====== retmt: RETrieve Machine Temperature ======
^ Author | [[wim.nelis@ziggo.nl| Wim Nelis ]] |
^ Compatibility | Xymon 4.2 |
^ Requirements | Perl |
^ Download | None |
^ Last Update | 2020-01-28 |
===== Description =====
This client-side script retrieves the CPU and GPU temperatures of a Raspberry Pi 3 and reports them to the xymon server. A rather generic way of reporting the values is used, in which the minimum, the maximum and the average temperature are reported. The graph shows the range of the temperatures (a 100% confidence interval) and the average of the temperatures. (This method is usable for an arbitrary number of temperature sensors. It is also used to report the temperatures of a switch with 29 temperature sensors.)
===== Installation =====
At the client side the script and the invocation of the script need to be installed. On the server side an extension of the RRD definitions, an extension of the graph definitions and a configuration of this test in xymon server are needed.
==== Client side ====
The script, written in Perl, is installed in (copied to) file ~xymon/client/ext/retmt.pl, typically /usr/lib/xymon/client/ext/retmt.pl.
=== retmt.pl ===
#!/usr/bin/perl -w
#
# RETrieve_Machine_Temperature, retmt:
# Retrieve the temperatures measured within the RPI3 machine and report
# them to Xymon.
#
# Written by W.J.M. Nelis, wim.nelis@ziggo.nl, 2017.10
#
# Modified by W.J.M. Nelis, wim.nelis@ziggo.nl, 2018.07
# - Specify the device type in the RRD file name, in this case 'cpu'.
#
use strict ;
use Time::Piece ; # Format time
#
# Installation constants.
# -----------------------
#
my $XyDisp= $ENV{XYMSRV} ; # Name of monitor server
my $XySend= $ENV{XYMON} ; # Monitor interface program
my $FmtDate= "%Y.%m.%d %H:%M:%S" ; # Default date format
$FmtDate= $ENV{XYMONDATEFORMAT} if exists $ENV{XYMONDATEFORMAT} ;
my $HostName= `hostname` ; # 'Source' of this test
chomp $HostName ;
my $TestName= 'env' ; # Test name
my $ThresholdYellow= 60 ; # Warning threshold [C]
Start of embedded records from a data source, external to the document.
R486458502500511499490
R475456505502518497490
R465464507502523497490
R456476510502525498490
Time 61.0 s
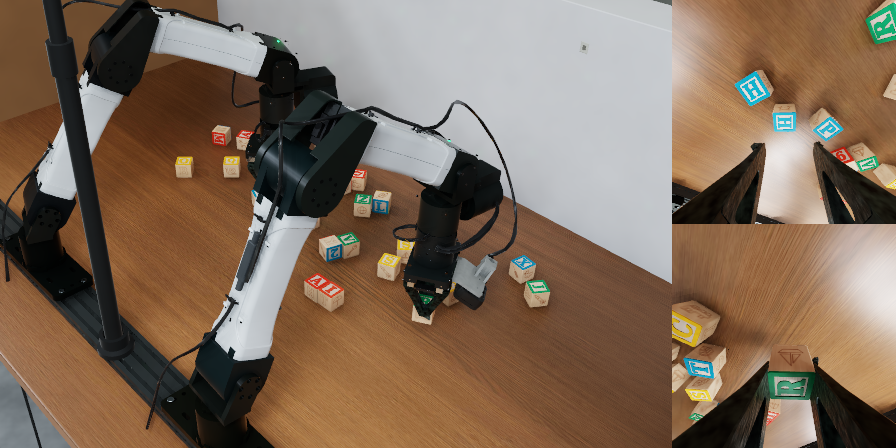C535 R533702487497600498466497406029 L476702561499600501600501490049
my $ThresholdRed = 70 ; # Error threshold [C]
my @ColourOf= ( 'red', 'yellow', 'clear', 'green' ) ;
my $CpuFil= '/sys/class/thermal/thermal_zone0/temp' ;
my $GpuCmd= '/usr/bin/vcgencmd measure_temp' ;
#
# Global variables.
# -----------------
#
my $Now= localtime ; # Timestamp of tests
$Now= $Now->strftime( $FmtDate ) ;
my $Colour= 3 ; # Test status
my $Result= '' ; # Message to sent to Xymon
my %Temp ; # Temperature readings
my %ErrMsg ; # Error messages
$ErrMsg{$_}= [] foreach ( @ColourOf ) ;
#
# Issue a message to the logfile. As this script is run periodically by Xymon,
# StdOut will be redirected to the logfile.
#
sub LogMessage {
my $Msg= shift ;
my @Time= (localtime())[0..5] ;
$Time[4]++ ; $Time[5]+= 1900 ;
chomp $Msg ;
printf "%4d%02d%02d %02d%02d%02d %s\n", reverse(@Time), $Msg ;
} # of LogMessage
sub max($$) { return $_[0] > $_[1] ? $_[0] : $_[1] ; }
sub min($$) { return $_[0] < $_[1] ? $_[0] : $_[1] ; }
#
# Function InformXymon sends the message, in global variable $Result, to
# the Xymon server. Any error messages in %ErrMsg are prepended to the message
# and the status (colour) of the message is adapted accordingly.
#
sub InformXymon() {
my $ErrMsg= '' ;
my $Clr ; # Colour of one sub-test
for ( my $i= 0 ; $i < @ColourOf ; $i++ ) {
$Clr= $ColourOf[$i] ;
next unless @{$ErrMsg{$Clr}} ;
$Colour= min( $Colour, $i ) ;
$ErrMsg.= "&$Clr $_\n" foreach ( @{$ErrMsg{$Clr}} ) ;
} # of foreach
$ErrMsg.= "\n" if $ErrMsg ;
$Colour= $ColourOf[$Colour] ;
$Result= "\"status $HostName.$TestName $Colour $Now\n" .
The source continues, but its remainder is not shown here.